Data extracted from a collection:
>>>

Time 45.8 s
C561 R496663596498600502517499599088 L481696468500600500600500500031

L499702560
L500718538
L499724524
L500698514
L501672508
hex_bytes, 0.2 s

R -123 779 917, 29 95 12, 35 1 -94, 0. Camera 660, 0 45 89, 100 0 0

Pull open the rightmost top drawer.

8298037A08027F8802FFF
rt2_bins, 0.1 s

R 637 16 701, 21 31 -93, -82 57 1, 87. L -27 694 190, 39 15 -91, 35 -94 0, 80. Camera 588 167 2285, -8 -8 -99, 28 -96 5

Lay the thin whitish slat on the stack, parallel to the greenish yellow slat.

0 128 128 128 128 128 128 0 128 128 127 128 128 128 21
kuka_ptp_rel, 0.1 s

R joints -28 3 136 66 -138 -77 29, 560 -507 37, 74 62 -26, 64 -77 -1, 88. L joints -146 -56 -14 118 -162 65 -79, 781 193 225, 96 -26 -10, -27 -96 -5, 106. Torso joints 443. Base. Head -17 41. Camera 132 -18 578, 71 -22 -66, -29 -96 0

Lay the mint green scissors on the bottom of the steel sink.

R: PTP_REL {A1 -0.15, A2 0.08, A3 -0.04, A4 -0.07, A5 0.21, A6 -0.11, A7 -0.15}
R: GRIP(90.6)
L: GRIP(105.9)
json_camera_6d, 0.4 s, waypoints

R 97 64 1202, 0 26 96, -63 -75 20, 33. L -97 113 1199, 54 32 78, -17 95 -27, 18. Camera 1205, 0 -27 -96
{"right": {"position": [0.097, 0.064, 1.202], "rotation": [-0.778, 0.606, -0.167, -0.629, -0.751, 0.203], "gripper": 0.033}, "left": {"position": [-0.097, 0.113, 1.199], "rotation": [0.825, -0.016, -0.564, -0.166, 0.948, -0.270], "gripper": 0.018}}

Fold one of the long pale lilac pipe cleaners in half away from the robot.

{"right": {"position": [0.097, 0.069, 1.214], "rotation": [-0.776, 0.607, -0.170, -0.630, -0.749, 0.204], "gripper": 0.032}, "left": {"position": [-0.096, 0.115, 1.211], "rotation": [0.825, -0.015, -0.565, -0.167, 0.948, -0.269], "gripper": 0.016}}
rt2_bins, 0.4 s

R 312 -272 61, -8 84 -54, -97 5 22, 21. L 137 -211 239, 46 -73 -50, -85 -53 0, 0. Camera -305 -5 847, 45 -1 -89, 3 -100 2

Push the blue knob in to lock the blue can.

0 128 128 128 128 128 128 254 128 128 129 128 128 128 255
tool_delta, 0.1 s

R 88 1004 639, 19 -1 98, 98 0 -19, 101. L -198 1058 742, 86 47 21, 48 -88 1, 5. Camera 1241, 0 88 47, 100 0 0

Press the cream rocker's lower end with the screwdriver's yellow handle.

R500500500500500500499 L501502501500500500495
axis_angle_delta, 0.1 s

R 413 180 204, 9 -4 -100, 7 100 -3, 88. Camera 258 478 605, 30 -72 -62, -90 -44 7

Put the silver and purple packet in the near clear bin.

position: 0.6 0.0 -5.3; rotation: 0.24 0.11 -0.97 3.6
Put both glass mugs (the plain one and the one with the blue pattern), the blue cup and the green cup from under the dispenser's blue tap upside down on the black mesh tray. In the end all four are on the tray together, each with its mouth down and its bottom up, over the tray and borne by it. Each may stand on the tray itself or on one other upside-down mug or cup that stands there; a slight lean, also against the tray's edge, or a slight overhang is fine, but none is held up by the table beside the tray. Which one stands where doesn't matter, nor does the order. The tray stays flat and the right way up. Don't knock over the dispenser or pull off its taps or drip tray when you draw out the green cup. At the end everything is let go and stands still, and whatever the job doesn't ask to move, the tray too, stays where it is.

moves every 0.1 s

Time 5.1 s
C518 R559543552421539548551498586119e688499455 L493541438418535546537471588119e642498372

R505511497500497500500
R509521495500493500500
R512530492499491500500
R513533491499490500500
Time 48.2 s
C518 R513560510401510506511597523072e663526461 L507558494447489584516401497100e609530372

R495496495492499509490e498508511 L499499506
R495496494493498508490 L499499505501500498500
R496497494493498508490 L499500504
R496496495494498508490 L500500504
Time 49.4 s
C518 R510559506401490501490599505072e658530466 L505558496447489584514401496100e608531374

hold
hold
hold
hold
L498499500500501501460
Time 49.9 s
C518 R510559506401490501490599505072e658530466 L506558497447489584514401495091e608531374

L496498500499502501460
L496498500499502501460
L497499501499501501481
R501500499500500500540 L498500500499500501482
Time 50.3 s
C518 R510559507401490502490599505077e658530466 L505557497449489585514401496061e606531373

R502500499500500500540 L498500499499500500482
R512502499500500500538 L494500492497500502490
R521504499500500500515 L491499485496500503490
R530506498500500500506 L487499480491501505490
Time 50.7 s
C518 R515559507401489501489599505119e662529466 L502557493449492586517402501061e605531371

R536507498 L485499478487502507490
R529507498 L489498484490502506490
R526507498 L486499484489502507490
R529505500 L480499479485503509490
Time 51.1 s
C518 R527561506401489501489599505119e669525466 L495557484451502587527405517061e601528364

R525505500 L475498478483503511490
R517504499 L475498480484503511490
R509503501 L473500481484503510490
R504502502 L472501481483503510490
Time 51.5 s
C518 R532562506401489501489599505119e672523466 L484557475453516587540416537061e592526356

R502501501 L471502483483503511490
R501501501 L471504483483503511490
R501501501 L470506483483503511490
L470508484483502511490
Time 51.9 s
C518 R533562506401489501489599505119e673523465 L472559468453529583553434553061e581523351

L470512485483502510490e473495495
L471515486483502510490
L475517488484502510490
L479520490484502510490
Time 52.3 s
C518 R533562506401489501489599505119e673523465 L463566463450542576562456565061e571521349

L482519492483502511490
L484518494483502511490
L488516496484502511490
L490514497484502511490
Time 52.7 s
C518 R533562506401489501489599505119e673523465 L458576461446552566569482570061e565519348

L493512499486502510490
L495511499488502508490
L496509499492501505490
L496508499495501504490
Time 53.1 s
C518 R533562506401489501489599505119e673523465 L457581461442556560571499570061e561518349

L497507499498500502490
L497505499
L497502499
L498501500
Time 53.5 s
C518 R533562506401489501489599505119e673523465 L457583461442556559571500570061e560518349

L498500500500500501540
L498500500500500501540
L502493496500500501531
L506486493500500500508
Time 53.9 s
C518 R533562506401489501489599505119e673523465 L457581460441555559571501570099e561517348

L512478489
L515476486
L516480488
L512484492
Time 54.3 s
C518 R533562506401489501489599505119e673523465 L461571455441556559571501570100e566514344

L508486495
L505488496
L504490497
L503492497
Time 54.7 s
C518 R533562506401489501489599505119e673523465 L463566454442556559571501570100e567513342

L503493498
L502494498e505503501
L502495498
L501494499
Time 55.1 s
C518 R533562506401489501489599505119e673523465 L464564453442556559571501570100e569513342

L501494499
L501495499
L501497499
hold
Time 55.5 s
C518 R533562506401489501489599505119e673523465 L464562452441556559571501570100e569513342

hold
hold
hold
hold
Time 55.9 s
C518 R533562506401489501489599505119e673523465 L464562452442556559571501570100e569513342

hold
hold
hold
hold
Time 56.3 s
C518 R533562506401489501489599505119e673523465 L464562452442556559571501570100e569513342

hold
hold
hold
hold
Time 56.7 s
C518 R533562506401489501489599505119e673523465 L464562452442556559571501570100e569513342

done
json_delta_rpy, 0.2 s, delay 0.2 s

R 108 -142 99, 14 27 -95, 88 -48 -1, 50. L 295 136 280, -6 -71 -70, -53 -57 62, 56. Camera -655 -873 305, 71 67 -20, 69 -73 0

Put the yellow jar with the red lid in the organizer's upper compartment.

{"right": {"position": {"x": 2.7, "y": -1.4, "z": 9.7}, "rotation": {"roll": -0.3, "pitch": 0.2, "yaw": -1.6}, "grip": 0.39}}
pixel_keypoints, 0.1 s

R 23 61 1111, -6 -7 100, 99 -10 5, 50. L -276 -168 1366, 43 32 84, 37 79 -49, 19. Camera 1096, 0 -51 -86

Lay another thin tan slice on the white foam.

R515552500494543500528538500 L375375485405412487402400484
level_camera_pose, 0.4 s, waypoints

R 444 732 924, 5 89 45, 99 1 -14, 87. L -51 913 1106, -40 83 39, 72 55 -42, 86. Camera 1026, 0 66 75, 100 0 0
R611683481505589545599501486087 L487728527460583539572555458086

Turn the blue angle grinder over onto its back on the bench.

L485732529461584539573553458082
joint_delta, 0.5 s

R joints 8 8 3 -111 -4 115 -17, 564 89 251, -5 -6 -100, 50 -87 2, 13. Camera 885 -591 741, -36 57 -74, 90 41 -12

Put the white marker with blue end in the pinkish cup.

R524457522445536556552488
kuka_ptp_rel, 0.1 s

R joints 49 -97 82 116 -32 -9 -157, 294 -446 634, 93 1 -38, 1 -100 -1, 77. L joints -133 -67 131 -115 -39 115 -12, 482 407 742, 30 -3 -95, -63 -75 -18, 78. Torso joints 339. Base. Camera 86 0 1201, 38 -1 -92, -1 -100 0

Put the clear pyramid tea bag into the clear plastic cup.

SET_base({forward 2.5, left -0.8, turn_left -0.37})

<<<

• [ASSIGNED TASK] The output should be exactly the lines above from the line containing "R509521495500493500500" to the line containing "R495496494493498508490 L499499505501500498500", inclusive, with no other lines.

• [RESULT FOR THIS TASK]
R509521495500493500500
R512530492499491500500
R513533491499490500500
Time 48.2 s
C518 R513560510401510506511597523072e663526461 L507558494447489584516401497100e609530372

R495496495492499509490e498508511 L499499506
R495496494493498508490 L499499505501500498500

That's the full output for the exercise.